One interesting thing to call out is the fixed char _chars[Area] field: this is the C# syntax to declare a fixed array. A fixed array is an array whose individual elements are a part of the struct. You can think of it as a shortcut for a set of fields char _char_0, _char_1, _char_2, _char_3,... _char_Area that one can access as an array. The size of this array needs to be a compile time constant so that the size of the entire struct is fixed.

We can’t go overboard with the size of a fixed array because being a part of a struct, the array needs to live on the stack and stacks tend to be limited to a small number of bytes (1 MB per thread, typically). But 40 * 20 * 2 bytes (width * height * sizeof(char)) should be fine.

Next thing we need is a random number generator. The one that comes with .NET is a reference type (for good reasons!) and we forbid ourselves the new keyword - we can’t use it. A simple struct will do:

struct Random
{
    private uint _val;

    public Random(uint seed)
    {
        _val = seed;
    }

    public uint Next() => _val = (1103515245 * _val + 12345) % 2147483648;
}

This random number generator is not great, but we don’t need anything sophisticated.

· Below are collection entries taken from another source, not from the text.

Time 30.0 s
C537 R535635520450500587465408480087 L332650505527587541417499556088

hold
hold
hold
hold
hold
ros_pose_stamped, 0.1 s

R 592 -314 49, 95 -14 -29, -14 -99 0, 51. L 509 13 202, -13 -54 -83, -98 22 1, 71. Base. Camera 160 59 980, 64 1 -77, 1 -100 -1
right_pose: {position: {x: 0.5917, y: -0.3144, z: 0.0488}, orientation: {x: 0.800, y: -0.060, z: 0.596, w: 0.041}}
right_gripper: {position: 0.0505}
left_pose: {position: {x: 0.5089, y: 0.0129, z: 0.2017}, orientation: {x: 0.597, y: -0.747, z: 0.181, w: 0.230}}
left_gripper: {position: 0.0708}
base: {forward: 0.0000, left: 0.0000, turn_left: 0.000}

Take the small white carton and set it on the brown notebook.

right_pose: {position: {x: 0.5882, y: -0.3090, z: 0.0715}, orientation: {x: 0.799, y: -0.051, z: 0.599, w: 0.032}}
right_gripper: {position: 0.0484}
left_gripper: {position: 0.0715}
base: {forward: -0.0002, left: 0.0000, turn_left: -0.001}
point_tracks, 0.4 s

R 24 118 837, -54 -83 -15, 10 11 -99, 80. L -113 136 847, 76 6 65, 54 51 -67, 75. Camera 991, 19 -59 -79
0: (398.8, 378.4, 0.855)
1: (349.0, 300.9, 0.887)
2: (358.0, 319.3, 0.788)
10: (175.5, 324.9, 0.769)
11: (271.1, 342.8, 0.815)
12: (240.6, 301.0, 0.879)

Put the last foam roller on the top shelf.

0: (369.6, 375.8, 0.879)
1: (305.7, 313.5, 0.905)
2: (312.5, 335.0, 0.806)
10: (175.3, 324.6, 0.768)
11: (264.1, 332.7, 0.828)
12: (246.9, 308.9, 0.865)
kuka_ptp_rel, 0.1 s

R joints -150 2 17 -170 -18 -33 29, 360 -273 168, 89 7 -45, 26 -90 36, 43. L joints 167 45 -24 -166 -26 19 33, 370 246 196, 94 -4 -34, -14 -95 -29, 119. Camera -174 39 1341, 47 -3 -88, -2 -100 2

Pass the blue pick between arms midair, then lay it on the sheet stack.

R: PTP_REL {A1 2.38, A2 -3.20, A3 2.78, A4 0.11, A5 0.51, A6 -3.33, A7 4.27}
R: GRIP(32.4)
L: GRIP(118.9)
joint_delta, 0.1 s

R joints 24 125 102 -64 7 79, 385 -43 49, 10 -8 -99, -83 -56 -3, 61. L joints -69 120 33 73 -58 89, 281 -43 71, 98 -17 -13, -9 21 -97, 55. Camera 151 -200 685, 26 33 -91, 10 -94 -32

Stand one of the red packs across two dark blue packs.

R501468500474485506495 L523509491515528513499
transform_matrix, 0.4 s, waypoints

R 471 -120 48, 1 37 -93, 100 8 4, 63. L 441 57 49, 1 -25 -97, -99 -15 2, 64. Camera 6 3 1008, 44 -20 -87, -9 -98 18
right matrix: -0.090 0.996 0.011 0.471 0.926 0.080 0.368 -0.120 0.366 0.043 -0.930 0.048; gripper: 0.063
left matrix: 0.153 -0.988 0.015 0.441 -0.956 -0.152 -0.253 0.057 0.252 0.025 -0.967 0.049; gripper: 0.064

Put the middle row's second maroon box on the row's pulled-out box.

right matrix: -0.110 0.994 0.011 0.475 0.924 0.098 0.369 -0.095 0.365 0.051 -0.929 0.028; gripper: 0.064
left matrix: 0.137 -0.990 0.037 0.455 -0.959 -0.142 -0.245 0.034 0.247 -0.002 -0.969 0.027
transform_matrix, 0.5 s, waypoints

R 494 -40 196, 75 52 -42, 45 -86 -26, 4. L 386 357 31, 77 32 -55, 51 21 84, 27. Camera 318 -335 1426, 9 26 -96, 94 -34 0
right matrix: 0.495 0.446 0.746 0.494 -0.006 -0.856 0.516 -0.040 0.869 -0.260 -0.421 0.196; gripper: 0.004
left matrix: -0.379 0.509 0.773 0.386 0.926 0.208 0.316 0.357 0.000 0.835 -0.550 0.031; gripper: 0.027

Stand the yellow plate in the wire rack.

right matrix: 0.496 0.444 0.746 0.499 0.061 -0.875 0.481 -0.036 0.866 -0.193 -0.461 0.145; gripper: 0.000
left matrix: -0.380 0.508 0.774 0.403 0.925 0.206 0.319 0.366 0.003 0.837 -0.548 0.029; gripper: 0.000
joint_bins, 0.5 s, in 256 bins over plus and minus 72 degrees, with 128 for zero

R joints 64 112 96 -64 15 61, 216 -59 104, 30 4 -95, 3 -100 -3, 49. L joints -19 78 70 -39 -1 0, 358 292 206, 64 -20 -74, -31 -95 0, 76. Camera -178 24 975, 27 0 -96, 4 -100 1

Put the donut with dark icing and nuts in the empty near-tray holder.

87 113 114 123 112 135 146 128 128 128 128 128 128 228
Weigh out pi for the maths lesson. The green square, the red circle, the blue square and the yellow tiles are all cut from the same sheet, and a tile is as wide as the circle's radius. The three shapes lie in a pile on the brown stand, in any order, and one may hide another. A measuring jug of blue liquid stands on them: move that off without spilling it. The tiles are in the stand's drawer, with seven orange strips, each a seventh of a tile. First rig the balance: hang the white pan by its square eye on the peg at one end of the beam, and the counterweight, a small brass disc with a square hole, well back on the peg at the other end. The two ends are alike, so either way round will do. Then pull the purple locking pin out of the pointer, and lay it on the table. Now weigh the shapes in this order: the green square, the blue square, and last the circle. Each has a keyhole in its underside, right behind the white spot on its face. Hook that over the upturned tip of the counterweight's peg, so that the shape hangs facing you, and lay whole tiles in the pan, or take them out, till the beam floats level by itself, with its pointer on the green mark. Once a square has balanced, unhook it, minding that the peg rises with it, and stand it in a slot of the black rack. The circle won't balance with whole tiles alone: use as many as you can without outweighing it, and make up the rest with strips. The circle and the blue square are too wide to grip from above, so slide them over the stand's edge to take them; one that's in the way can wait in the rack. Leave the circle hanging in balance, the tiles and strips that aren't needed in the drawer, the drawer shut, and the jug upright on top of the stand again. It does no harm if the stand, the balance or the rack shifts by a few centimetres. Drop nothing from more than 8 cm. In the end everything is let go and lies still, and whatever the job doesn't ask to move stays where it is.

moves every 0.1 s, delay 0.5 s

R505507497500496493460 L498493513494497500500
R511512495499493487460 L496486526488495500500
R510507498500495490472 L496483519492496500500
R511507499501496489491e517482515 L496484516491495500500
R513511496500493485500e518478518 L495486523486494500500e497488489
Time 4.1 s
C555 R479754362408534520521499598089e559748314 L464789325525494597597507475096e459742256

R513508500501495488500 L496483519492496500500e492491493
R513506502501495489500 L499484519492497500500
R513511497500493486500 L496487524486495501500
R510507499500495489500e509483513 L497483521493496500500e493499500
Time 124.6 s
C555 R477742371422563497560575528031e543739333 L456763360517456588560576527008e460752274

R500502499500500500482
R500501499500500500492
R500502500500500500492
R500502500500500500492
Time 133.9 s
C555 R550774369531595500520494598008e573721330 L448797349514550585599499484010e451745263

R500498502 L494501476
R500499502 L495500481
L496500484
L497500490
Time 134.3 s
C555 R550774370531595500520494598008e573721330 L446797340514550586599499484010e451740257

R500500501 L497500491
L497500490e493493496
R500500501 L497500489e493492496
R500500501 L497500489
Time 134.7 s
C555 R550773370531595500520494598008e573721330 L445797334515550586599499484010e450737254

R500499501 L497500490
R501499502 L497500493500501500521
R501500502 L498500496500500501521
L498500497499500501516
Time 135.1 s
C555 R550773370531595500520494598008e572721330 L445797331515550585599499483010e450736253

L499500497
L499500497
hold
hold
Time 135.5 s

Now we only need something that wraps the snake logic. Time for a Snake struct:

struct Snake
{
    public const int MaxLength = 30;

    private int _length;

    // Body is a packed integer that packs the X coordinate, Y coordinate, and the character
    // for the snake's body.
    // Only primitive types can be used with C# `fixed`, hence this is an `int`.
    private unsafe fixed int _body[MaxLength];

    private Direction _direction;
    private Direction _oldDirection;

    public Direction Course
    {
        set
        {
            if (_oldDirection != _direction)
                _oldDirection = _direction;

            if (_direction - value != 2 && value - _direction != 2)
                _direction = value;
        }
    }

    public unsafe Snake(byte x, byte y, Direction direction)
    {
        _body[0] = new Part(x, y, DirectionToChar(direction, direction)).Pack();
        _direction = direction;
        _oldDirection = direction;
        _length = 1;
    }

    public unsafe bool Update()
    {
        Part oldHead = Part.Unpack(_body[0]);
        Part newHead = new Part(
            (byte)(_direction switch
            {
                Direction.Left => oldHead.X == 0 ? FrameBuffer.Width - 1 : oldHead.X - 1,
                Direction.Right => (oldHead.X + 1) % FrameBuffer.Width,
                _ => oldHead.X,
            }),
            (byte)(_direction switch
            {
                Direction.Up => oldHead.Y == 0 ? FrameBuffer.Height - 1 : oldHead.Y - 1,
                Direction.Down => (oldHead.Y + 1) % FrameBuffer.Height,
                _ => oldHead.Y,
            }),
            DirectionToChar(_direction, _direction)
            );

        oldHead = new Part(oldHead.X, oldHead.Y, DirectionToChar(_oldDirection, _direction));

        bool result = true;

        for (int i = 0; i < _length - 1; i++)
        {
            Part current = Part.Unpack(_body[i]);
            if (current.X == newHead.X && current.Y == newHead.Y)
                result = false;
        }

        _body[0] = oldHead.Pack();

        for (int i = _length - 2; i >= 0; i--)
        {
            _body[i + 1] = _body[i];
        }

        _body[0] = newHead.Pack();

        _oldDirection = _direction;

        return result;
    }

    public unsafe readonly void Draw(ref FrameBuffer fb)
    {
        for (int i = 0; i < _length; i++)
        {
            Part p = Part.Unpack(_body[i]);
            fb.SetPixel(p.X, p.Y, p.Character);
        }
    }

    public bool Extend()
    {
        if (_length < MaxLength)
        {
            _length += 1;
            return true;
        }
        return false;
    }

    public unsafe readonly bool HitTest(int x, int y)
    {
        for (int i = 0; i < _length; i++)
        {
            Part current = Part.Unpack(_body[i]);
            if (current.X == x && current.Y == y)
                return true;
        }

        return false;
    }

    private static char DirectionToChar(Direction oldDirection, Direction newDirection)
    {
        const string DirectionChangeToChar = "│┌?┐┘─┐??└│┘└?┌─";
        return DirectionChangeToChar[(int)oldDirection * 4 + (int)newDirection];
    }

    // Helper struct to pack and unpack the packed integer in _body.
    readonly struct Part
    {
        public readonly byte X, Y;
        public readonly char Character;

        public Part(byte x, byte y, char c)
        {
            X = x;
            Y = y;
            Character = c;
        }

        public int Pack() => X << 24 | Y << 16 | Character;
        public static Part Unpack(int packed) => new Part((byte)(packed >> 24), (byte)(packed >> 16), (char)packed);
    }

    public enum Direction
    {
        Up, Right, Down, Left
    }
}

The state that a snake needs to track is:

  • the coordinates of each pixel that represents the snake’s body,
  • the current length of the snake,
  • the current direction of the snake,
  • past direction of the snake (in case we need to draw the “bend” character instead of a straight line)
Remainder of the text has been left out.